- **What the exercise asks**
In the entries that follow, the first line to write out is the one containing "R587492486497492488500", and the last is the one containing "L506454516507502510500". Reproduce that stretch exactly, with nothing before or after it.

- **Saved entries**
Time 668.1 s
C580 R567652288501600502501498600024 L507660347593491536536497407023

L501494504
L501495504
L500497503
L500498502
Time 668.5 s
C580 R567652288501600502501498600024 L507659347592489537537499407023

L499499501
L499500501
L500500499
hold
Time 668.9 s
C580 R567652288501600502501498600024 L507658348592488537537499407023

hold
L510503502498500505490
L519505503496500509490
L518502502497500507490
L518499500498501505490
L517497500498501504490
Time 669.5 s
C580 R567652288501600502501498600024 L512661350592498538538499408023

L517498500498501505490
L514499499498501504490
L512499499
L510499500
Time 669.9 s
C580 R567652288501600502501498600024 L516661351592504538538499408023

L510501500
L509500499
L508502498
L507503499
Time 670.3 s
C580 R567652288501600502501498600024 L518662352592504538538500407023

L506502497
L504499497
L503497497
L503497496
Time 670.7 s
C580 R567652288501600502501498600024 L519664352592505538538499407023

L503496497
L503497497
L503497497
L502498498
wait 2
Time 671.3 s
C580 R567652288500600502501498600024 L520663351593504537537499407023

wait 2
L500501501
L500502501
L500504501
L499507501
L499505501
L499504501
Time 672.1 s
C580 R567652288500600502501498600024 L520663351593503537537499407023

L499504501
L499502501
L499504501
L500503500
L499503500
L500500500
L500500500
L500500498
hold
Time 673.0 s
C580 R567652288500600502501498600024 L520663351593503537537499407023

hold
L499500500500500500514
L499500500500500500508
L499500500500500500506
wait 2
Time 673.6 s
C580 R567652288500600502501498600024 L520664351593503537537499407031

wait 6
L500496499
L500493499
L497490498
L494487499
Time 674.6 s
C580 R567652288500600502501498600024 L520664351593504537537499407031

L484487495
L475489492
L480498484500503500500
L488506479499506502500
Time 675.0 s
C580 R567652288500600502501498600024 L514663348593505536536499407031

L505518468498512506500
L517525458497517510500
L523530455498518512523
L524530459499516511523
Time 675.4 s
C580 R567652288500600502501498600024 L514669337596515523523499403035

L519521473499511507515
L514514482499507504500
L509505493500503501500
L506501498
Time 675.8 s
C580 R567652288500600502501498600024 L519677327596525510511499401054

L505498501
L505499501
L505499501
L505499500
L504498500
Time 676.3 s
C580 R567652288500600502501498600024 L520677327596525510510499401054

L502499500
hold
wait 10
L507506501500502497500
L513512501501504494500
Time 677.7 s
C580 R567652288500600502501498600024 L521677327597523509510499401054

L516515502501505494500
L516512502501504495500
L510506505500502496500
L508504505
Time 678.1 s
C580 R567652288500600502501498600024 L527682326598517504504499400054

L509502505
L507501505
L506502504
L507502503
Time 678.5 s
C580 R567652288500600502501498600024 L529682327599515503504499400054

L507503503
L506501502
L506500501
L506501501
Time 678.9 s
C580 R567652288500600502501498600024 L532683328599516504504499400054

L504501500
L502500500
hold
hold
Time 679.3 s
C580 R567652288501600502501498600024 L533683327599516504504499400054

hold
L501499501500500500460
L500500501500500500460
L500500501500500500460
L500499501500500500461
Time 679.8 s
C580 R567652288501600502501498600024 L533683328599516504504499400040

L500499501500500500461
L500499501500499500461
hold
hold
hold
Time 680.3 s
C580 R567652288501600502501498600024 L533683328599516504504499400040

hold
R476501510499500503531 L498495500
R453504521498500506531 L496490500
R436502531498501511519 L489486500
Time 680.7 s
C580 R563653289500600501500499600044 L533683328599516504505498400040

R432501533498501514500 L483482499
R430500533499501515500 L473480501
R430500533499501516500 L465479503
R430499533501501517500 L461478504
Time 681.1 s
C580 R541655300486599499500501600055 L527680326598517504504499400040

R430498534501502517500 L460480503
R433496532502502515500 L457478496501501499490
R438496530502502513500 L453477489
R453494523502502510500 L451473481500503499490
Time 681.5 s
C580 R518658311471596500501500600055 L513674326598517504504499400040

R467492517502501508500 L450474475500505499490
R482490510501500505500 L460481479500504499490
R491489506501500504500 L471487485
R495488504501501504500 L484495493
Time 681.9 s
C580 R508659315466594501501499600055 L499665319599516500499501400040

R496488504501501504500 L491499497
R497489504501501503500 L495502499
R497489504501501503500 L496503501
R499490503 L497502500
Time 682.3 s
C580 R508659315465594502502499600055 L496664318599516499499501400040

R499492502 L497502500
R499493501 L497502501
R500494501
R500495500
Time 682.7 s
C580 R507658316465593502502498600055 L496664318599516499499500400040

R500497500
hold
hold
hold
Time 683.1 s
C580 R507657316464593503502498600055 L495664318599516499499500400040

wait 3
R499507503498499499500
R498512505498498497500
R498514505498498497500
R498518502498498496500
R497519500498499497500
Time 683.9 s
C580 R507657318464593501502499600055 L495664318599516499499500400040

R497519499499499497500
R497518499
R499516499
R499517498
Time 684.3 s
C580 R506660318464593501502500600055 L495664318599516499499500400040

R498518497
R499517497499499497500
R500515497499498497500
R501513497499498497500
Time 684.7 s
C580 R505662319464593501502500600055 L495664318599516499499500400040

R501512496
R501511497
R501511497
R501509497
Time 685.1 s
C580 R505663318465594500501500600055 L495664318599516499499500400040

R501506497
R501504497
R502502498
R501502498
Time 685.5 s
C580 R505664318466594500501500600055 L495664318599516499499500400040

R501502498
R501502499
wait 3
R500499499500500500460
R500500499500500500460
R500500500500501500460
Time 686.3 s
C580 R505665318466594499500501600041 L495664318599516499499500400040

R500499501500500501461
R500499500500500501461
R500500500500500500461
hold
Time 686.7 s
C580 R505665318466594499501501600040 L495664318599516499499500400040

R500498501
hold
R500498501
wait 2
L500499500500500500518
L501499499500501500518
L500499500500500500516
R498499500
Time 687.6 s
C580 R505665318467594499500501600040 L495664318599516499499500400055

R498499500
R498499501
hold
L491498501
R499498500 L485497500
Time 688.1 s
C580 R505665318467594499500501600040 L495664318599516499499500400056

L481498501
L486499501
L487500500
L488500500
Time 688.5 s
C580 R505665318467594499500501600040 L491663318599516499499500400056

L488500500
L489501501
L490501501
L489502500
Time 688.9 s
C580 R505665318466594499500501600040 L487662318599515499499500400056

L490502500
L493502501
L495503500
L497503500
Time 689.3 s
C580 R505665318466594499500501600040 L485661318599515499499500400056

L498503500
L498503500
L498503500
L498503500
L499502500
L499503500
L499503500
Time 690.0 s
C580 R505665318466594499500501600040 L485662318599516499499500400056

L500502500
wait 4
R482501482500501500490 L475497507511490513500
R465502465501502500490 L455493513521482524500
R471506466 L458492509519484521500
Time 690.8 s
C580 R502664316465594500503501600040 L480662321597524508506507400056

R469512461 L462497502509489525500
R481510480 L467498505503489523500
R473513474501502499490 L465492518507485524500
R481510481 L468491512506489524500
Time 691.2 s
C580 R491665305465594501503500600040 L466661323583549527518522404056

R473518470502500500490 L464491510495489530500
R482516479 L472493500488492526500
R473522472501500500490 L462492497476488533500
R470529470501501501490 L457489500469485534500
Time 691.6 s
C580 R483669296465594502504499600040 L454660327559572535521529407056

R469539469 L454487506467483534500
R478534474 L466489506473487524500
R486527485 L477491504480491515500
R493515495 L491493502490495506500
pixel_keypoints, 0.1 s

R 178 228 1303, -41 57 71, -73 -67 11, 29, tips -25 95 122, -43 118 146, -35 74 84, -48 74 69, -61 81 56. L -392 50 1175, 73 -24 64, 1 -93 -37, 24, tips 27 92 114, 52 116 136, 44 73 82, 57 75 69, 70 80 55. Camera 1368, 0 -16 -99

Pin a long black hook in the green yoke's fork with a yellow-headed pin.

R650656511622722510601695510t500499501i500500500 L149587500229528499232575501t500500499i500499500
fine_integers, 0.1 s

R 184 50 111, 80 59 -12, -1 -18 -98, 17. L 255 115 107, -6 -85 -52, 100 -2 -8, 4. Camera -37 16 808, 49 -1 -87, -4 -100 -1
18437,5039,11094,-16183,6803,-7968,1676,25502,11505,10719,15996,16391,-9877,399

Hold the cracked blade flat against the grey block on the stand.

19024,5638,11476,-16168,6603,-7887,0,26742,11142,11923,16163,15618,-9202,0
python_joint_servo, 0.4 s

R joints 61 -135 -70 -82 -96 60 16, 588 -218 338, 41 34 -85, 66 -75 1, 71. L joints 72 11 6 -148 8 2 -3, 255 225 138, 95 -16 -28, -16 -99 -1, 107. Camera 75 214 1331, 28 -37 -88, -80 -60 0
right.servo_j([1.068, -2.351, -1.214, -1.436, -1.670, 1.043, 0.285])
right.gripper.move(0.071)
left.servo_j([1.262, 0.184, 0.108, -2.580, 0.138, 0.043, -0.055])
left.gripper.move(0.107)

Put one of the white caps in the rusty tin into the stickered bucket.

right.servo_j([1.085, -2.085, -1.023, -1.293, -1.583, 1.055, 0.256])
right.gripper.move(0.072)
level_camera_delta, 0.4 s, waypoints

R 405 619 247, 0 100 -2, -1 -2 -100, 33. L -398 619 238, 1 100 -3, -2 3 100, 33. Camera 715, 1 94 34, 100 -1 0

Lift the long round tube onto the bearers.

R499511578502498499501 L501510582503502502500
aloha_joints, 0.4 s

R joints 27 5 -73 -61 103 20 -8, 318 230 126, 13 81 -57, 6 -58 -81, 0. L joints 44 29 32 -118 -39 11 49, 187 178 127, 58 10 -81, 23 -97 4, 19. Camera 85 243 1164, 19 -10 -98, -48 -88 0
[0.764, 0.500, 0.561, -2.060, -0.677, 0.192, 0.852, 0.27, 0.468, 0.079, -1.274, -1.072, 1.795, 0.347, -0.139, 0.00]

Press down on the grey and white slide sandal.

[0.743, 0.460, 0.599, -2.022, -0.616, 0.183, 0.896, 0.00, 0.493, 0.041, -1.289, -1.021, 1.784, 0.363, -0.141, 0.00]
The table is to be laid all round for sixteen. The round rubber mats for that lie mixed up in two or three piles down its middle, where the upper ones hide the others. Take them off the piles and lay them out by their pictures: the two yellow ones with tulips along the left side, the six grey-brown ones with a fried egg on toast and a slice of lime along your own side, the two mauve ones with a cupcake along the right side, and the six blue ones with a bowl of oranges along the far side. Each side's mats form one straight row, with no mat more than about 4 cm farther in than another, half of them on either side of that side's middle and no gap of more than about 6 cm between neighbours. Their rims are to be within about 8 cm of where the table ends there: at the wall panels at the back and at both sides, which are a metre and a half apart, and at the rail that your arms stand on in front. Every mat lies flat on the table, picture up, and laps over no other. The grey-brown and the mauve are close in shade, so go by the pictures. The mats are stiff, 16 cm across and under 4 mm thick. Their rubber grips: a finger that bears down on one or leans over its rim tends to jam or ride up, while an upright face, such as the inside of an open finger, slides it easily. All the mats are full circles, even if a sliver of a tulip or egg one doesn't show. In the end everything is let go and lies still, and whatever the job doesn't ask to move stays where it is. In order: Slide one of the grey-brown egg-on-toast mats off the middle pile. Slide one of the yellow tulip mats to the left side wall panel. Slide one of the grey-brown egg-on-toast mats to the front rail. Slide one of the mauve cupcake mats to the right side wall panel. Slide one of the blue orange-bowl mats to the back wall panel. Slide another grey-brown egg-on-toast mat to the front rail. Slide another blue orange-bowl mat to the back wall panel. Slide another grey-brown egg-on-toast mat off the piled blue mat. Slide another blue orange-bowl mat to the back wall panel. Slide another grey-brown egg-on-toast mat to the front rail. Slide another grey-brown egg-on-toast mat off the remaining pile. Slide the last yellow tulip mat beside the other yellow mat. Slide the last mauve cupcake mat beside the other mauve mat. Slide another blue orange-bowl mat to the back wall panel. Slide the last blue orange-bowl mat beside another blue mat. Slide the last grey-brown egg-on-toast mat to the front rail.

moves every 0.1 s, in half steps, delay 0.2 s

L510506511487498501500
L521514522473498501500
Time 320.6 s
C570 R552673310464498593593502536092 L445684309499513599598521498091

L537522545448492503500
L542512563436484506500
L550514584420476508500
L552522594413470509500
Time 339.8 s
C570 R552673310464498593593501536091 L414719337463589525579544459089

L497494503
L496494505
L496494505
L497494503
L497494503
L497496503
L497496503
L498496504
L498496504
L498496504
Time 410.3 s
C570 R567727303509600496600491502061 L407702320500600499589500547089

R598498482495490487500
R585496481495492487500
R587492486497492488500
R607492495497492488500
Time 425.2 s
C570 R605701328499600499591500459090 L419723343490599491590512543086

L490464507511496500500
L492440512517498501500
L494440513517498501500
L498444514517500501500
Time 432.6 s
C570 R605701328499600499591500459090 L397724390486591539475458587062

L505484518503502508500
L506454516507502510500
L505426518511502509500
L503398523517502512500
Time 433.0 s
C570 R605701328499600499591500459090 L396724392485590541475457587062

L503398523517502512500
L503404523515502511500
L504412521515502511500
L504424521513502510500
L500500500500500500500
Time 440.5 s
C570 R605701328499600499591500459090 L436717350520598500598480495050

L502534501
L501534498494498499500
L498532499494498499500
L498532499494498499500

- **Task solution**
R587492486497492488500
R607492495497492488500
Time 425.2 s
C570 R605701328499600499591500459090 L419723343490599491590512543086

L490464507511496500500
L492440512517498501500
L494440513517498501500
L498444514517500501500
Time 432.6 s
C570 R605701328499600499591500459090 L397724390486591539475458587062

L505484518503502508500
L506454516507502510500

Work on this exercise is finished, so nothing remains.